About six decades later, in 1938, physicist and engineer Frank Benford independently made the same observation, apparently unaware of Newcomb’s earlier work. Benford went further, publishing a 22-page paper with extensive data from 20 different sources, including river areas, population figures, and street addresses. He called it the “law of anomalous numbers.” Despite Newcomb’s priority, the law carries Benford’s name, largely because his paper was far more detailed and widely read.
Catching Fraud and Fabricated Data
One of the most practical applications of Benford’s Law is spotting data that has been manipulated or invented. When people fabricate numbers, they tend to distribute leading digits more evenly than nature would, or they over-rely on certain “random-looking” digits. The resulting data set deviates from the expected Benford distribution in ways that statistical tests can flag.
Forensic accountants have used this approach for decades to screen financial statements and tax returns for irregularities. In scientific research, it works as an early-warning system. One study used data from papers retracted by Royal Society Publishing to test whether Benford’s Law could have caught problems earlier. The retracted papers, which contained inexplicable data duplications, deviated significantly from the expected digit distribution in both first and second digit positions. Meanwhile, a set of non-retracted papers from the same journals showed no significant deviation. The technique doesn’t prove fraud on its own, but it reliably flags data sets that warrant closer inspection.
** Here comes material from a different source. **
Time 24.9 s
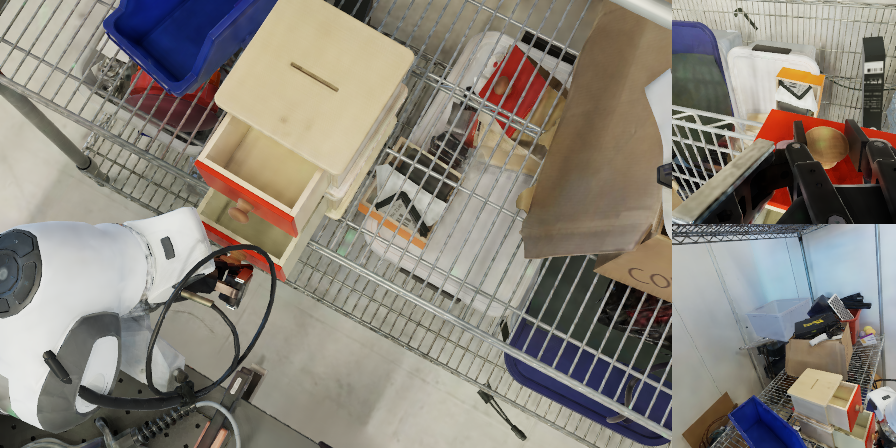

Clinical trial data is another area where the approach has shown promise. Researchers can test whether summary statistics from two supposedly randomized groups show the natural variation you’d expect, or whether the numbers look suspiciously uniform. It works as a targeted check rather than a blanket detector.
The Election Controversy
After the 2020 U.S. presidential election, claims circulated that Benford’s Law proved vote totals had been manipulated. Mathematicians with decades of experience in Benford analysis pushed back firmly. The core problem is that precinct-level vote counts generally should not follow Benford’s Law in the first place. Precincts tend to be similar in size, voter turnout falls within a predictable range, and candidate support doesn’t vary wildly from one precinct to the next. This clustering of values violates the basic conditions the law requires.
Researchers have noted that even if precinct data happened to match Benford’s distribution at a broad scale, the test wouldn’t catch the kind of fraud people worry about. Adding a small fixed number of votes across precincts, or modifying just a few precincts, would almost never change leading digits enough to show up. Some analysts have proposed looking at second digits or converting vote totals to a smaller number base (like base 3 instead of base 10) to spread the data across more digit positions, but these are specialized techniques still being developed, not the simple “gotcha” test that social media suggested.